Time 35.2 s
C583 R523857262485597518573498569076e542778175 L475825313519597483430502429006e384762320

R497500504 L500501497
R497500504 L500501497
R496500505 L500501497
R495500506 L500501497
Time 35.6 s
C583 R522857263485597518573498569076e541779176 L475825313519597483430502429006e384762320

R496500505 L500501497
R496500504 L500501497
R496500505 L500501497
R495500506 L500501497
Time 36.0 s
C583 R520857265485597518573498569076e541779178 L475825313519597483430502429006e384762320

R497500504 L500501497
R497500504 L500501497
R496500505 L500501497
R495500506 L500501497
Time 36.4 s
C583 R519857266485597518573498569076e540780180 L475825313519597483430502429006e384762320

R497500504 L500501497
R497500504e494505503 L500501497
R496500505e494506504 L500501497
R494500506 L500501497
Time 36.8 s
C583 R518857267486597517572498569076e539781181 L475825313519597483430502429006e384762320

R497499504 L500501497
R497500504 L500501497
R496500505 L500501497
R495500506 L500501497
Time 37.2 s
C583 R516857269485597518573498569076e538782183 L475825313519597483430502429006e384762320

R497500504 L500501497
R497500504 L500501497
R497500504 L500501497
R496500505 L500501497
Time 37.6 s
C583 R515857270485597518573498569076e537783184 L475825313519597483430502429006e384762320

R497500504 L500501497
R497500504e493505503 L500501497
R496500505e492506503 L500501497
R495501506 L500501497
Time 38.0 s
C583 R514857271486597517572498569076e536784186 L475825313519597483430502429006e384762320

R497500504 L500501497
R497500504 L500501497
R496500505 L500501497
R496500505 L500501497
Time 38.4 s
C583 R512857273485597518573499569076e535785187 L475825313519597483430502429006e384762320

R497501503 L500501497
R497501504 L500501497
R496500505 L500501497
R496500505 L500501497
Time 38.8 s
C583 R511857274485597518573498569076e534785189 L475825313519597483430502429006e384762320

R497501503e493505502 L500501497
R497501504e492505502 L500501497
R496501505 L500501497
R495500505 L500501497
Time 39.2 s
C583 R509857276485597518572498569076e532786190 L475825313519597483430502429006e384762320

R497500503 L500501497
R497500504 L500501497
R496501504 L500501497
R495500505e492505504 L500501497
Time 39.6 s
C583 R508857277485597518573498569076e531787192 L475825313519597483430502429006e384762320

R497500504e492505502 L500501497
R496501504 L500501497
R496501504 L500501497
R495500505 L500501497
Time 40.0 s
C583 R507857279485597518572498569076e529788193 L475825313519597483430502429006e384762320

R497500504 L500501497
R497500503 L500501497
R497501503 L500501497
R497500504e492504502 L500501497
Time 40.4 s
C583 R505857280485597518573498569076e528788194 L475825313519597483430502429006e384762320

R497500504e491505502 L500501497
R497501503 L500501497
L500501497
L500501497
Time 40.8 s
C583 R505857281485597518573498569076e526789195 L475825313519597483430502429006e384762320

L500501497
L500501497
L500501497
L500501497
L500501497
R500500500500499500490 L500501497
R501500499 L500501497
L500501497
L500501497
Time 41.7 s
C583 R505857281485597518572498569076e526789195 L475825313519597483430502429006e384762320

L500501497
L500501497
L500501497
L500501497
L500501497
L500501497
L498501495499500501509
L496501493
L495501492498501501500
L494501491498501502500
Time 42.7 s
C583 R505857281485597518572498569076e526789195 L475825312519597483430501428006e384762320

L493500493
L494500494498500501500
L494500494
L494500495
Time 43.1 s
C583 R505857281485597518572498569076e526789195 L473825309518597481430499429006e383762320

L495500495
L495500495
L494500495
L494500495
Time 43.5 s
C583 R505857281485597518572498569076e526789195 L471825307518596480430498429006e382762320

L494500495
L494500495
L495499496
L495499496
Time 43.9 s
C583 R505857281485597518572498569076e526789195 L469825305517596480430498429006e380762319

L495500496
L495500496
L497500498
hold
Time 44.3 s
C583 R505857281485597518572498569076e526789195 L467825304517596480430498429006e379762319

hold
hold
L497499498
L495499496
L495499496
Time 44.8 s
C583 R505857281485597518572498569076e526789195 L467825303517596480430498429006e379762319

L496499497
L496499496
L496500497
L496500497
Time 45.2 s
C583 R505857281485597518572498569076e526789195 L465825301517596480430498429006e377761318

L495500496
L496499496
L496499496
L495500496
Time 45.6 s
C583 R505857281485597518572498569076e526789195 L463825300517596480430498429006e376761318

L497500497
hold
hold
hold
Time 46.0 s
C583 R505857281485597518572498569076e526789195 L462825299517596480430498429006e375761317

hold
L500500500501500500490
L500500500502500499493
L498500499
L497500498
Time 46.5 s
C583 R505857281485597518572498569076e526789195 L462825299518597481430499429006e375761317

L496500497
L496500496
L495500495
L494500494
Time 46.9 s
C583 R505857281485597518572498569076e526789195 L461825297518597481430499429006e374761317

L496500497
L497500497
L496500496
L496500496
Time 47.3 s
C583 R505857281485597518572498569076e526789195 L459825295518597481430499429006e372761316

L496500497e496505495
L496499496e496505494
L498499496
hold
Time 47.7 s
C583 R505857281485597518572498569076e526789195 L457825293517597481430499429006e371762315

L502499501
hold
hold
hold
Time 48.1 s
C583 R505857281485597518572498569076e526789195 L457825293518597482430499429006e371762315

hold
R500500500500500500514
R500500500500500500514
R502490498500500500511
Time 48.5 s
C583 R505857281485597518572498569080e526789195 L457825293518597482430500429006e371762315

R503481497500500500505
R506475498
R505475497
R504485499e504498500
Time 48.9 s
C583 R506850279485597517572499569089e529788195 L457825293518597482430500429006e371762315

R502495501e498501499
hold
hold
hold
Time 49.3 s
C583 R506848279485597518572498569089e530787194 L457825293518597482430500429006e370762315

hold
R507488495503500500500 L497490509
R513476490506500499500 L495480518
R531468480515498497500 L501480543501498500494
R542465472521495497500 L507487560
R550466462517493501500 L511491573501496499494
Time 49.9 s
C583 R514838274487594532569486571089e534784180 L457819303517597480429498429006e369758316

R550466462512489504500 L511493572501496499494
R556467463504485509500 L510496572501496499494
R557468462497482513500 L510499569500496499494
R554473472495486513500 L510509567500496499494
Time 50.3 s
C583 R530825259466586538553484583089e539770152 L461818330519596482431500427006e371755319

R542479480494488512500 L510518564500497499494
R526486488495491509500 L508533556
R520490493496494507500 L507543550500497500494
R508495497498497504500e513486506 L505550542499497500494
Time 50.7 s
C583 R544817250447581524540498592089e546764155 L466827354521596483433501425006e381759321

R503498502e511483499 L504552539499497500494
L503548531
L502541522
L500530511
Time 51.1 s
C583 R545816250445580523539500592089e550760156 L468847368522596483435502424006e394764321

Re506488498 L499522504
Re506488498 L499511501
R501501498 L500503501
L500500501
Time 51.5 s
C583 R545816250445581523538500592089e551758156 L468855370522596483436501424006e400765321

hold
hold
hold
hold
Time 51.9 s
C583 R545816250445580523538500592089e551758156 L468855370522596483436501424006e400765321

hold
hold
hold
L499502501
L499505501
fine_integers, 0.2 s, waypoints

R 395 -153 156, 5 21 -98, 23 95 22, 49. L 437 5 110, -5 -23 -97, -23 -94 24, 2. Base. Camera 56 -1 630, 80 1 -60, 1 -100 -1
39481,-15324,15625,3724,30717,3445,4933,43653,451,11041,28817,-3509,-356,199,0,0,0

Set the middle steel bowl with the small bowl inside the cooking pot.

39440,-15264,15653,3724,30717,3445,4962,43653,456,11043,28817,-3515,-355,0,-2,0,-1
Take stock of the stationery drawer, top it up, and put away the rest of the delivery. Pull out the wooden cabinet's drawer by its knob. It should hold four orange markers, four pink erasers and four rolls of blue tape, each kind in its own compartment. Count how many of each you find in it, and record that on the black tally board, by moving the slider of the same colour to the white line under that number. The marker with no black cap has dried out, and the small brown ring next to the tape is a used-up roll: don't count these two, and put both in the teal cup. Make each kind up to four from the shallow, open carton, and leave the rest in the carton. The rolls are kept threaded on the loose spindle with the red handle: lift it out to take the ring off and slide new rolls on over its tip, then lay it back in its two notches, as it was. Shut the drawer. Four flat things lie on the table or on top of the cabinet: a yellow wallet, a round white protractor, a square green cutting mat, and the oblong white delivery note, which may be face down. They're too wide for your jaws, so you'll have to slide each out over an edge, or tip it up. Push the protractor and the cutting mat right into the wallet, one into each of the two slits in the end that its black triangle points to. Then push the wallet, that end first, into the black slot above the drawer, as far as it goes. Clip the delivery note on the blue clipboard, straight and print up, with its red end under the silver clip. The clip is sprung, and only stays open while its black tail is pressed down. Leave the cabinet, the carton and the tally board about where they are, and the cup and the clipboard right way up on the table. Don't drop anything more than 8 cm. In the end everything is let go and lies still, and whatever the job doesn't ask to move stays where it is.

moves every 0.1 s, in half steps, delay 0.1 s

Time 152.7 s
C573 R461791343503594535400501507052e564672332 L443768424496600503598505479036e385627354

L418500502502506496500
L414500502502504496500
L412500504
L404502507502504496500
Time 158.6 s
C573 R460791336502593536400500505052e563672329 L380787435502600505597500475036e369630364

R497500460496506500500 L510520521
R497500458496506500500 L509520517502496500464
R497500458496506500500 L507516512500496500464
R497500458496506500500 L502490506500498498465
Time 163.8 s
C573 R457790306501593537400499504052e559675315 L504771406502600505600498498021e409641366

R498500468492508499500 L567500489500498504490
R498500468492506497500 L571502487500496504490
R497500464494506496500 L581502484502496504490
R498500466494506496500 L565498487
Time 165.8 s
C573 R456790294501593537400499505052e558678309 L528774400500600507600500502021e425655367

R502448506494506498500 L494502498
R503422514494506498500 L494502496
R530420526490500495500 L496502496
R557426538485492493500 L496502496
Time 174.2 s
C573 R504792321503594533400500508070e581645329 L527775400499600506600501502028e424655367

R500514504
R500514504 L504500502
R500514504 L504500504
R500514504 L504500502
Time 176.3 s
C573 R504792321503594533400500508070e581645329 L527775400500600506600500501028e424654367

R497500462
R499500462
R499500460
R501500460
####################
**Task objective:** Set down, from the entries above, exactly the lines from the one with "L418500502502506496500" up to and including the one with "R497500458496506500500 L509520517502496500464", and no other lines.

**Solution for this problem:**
L418500502502506496500
L414500502502504496500
L412500504
L404502507502504496500
Time 158.6 s
C573 R460791336502593536400500505052e563672329 L380787435502600505597500475036e369630364

R497500460496506500500 L510520521
R497500458496506500500 L509520517502496500464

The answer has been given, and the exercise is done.